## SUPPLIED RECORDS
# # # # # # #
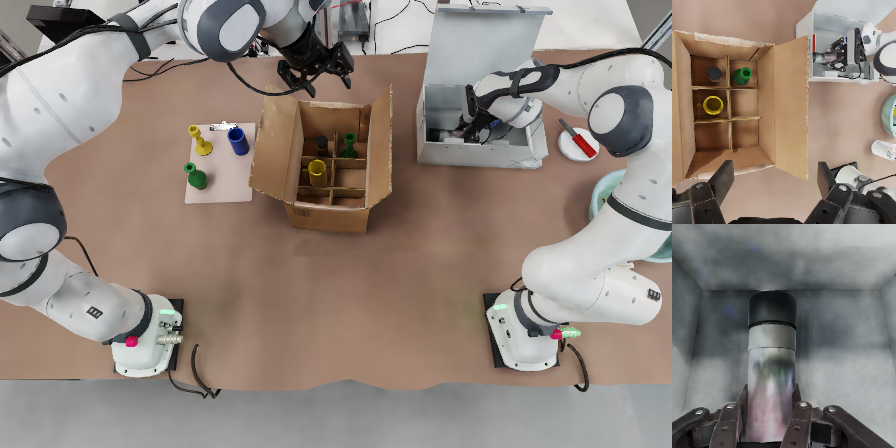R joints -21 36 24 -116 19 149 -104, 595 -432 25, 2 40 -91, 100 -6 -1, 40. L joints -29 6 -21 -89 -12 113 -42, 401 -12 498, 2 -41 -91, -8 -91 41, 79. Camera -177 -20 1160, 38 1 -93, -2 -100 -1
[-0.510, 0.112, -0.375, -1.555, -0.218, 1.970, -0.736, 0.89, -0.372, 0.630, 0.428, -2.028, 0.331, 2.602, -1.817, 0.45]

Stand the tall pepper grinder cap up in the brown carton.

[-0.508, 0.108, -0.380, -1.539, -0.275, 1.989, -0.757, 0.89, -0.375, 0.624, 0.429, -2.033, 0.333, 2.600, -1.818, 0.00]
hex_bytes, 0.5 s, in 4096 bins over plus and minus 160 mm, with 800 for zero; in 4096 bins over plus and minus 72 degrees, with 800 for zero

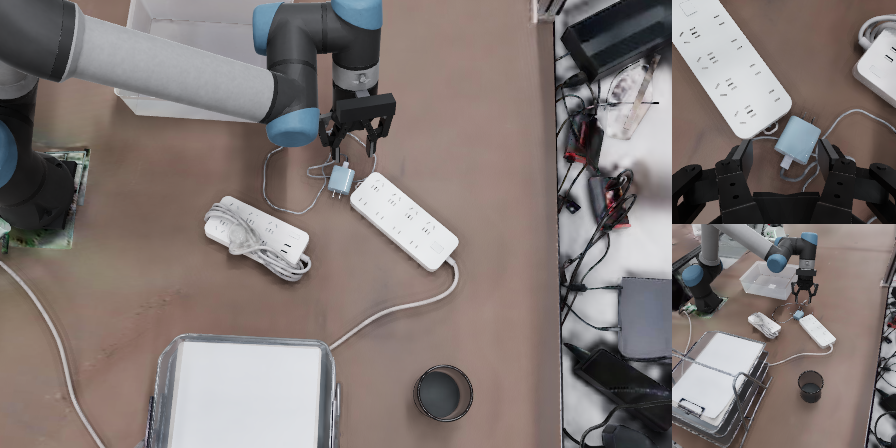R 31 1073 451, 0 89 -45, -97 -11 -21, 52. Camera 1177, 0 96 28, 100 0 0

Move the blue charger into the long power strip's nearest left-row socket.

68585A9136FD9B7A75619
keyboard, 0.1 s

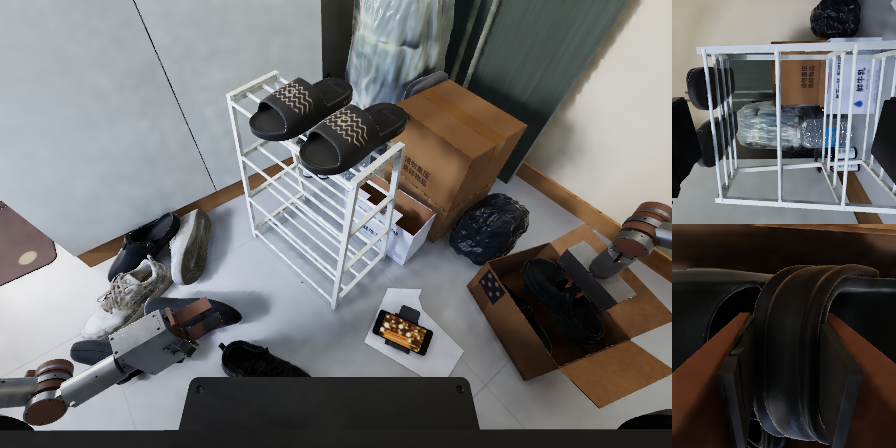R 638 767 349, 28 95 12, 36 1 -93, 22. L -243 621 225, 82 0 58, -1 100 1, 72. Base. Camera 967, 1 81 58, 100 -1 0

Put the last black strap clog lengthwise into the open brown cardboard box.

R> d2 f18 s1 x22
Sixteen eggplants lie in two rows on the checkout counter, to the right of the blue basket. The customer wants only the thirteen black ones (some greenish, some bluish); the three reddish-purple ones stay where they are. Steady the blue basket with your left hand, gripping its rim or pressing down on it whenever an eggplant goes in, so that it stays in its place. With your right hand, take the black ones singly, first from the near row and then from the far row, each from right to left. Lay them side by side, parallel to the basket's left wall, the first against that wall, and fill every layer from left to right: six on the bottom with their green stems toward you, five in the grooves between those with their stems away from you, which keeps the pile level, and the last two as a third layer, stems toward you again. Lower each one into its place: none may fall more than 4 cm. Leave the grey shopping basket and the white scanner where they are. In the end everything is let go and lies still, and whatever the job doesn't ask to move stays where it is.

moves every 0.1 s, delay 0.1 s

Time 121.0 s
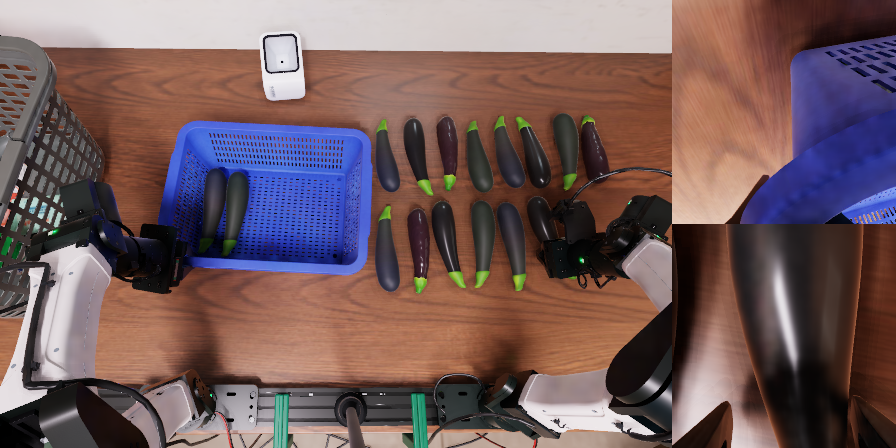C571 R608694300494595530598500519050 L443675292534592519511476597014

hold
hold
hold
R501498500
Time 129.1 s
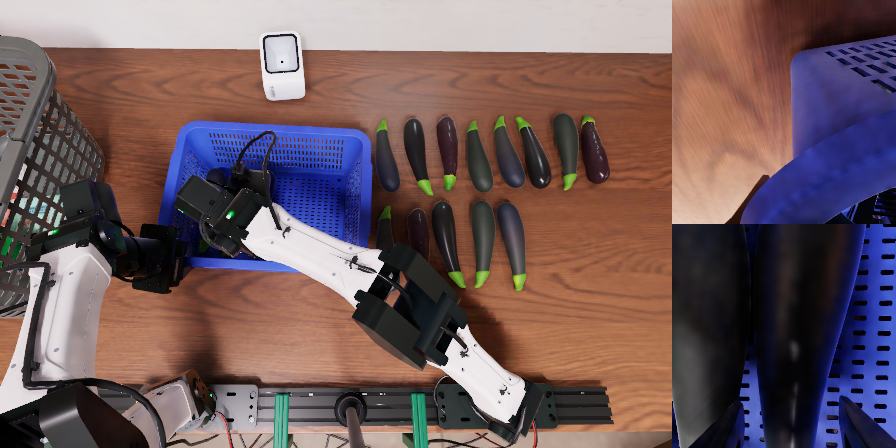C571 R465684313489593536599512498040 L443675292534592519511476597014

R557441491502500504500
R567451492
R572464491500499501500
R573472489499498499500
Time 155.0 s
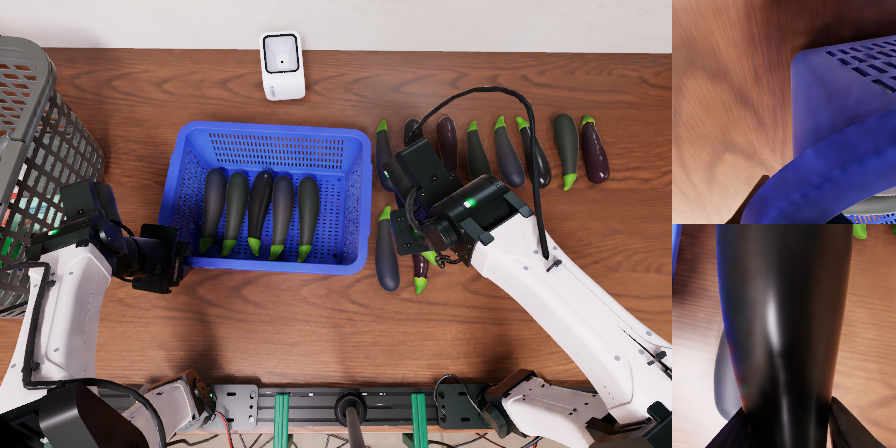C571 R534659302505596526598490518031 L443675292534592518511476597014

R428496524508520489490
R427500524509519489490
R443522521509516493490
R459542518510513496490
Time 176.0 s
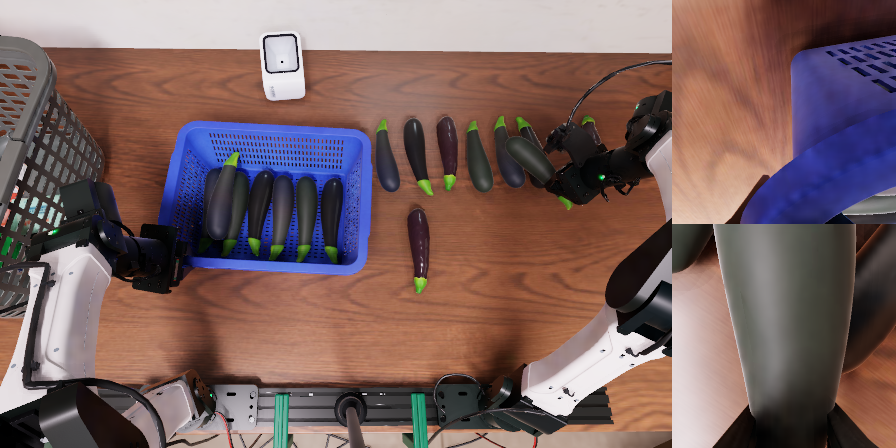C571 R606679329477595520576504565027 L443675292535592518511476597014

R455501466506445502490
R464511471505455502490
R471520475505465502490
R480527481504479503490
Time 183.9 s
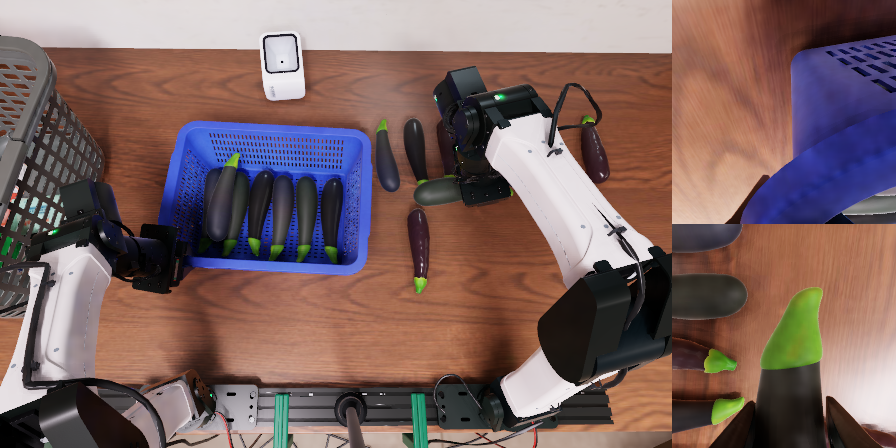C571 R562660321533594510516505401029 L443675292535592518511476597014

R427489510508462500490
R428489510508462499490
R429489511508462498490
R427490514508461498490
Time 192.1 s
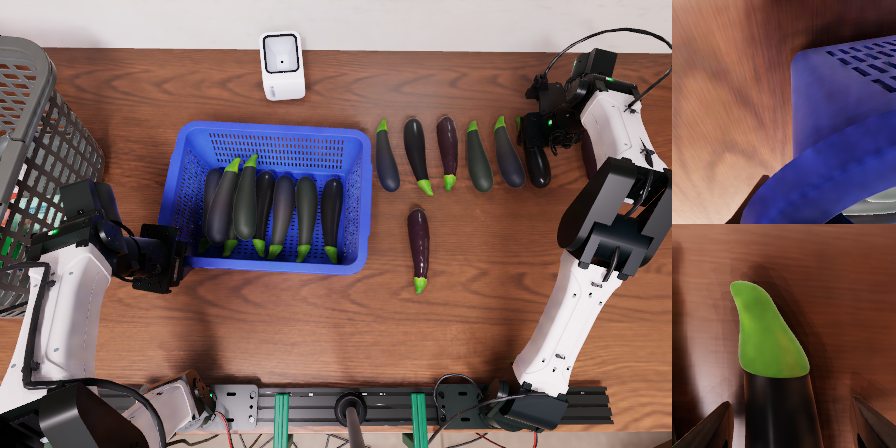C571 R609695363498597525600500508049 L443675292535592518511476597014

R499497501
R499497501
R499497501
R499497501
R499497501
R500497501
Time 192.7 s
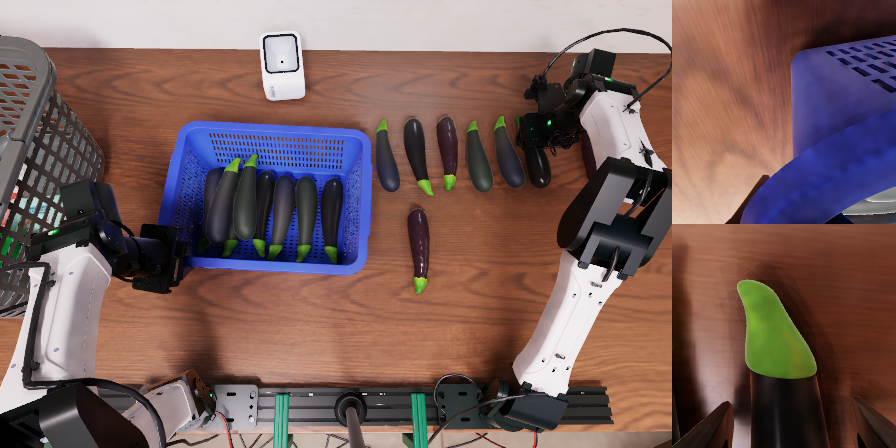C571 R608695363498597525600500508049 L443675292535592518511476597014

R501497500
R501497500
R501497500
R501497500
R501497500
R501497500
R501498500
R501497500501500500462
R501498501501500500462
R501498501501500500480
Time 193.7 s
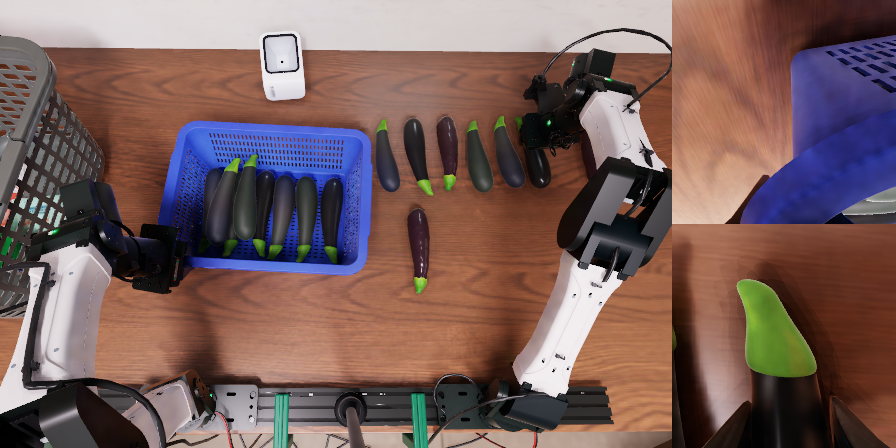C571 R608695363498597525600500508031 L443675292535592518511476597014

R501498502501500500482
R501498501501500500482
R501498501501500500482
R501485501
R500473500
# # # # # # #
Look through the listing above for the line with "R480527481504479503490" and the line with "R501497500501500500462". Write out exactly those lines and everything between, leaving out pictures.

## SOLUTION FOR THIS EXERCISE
R480527481504479503490
Time 183.9 s
C571 R562660321533594510516505401029 L443675292535592518511476597014

R427489510508462500490
R428489510508462499490
R429489511508462498490
R427490514508461498490
Time 192.1 s
C571 R609695363498597525600500508049 L443675292535592518511476597014

R499497501
R499497501
R499497501
R499497501
R499497501
R500497501
Time 192.7 s
C571 R608695363498597525600500508049 L443675292535592518511476597014

R501497500
R501497500
R501497500
R501497500
R501497500
R501497500
R501498500
R501497500501500500462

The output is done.